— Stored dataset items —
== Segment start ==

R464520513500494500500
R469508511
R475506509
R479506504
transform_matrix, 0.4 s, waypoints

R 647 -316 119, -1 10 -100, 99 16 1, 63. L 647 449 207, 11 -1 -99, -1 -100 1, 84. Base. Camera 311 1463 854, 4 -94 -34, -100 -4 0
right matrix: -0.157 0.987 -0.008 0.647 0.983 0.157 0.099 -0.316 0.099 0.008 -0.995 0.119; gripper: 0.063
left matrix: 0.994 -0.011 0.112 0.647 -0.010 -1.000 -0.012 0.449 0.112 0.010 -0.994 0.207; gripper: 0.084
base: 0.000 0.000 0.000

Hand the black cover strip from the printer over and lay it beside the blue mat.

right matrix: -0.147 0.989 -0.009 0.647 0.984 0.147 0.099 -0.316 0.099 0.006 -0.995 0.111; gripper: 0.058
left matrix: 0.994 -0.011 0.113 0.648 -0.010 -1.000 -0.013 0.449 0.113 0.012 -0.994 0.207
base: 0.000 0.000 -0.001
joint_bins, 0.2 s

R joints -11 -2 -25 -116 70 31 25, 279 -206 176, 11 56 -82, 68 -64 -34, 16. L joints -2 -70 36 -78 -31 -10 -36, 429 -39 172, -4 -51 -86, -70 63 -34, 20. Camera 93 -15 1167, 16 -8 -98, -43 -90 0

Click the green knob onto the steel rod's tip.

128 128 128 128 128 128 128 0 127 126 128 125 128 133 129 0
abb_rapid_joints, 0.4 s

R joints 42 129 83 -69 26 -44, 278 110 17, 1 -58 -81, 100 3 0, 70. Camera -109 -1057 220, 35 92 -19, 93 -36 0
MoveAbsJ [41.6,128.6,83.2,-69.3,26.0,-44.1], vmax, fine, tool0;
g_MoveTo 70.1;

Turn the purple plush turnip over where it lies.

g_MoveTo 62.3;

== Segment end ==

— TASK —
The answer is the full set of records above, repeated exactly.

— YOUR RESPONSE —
R464520513500494500500
R469508511
R475506509
R479506504
transform_matrix, 0.4 s, waypoints

R 647 -316 119, -1 10 -100, 99 16 1, 63. L 647 449 207, 11 -1 -99, -1 -100 1, 84. Base. Camera 311 1463 854, 4 -94 -34, -100 -4 0
right matrix: -0.157 0.987 -0.008 0.647 0.983 0.157 0.099 -0.316 0.099 0.008 -0.995 0.119; gripper: 0.063
left matrix: 0.994 -0.011 0.112 0.647 -0.010 -1.000 -0.012 0.449 0.112 0.010 -0.994 0.207; gripper: 0.084
base: 0.000 0.000 0.000

Hand the black cover strip from the printer over and lay it beside the blue mat.

right matrix: -0.147 0.989 -0.009 0.647 0.984 0.147 0.099 -0.316 0.099 0.006 -0.995 0.111; gripper: 0.058
left matrix: 0.994 -0.011 0.113 0.648 -0.010 -1.000 -0.013 0.449 0.113 0.012 -0.994 0.207
base: 0.000 0.000 -0.001
joint_bins, 0.2 s

R joints -11 -2 -25 -116 70 31 25, 279 -206 176, 11 56 -82, 68 -64 -34, 16. L joints -2 -70 36 -78 -31 -10 -36, 429 -39 172, -4 -51 -86, -70 63 -34, 20. Camera 93 -15 1167, 16 -8 -98, -43 -90 0

Click the green knob onto the steel rod's tip.

128 128 128 128 128 128 128 0 127 126 128 125 128 133 129 0
abb_rapid_joints, 0.4 s

R joints 42 129 83 -69 26 -44, 278 110 17, 1 -58 -81, 100 3 0, 70. Camera -109 -1057 220, 35 92 -19, 93 -36 0
MoveAbsJ [41.6,128.6,83.2,-69.3,26.0,-44.1], vmax, fine, tool0;
g_MoveTo 70.1;

Turn the purple plush turnip over where it lies.

g_MoveTo 62.3;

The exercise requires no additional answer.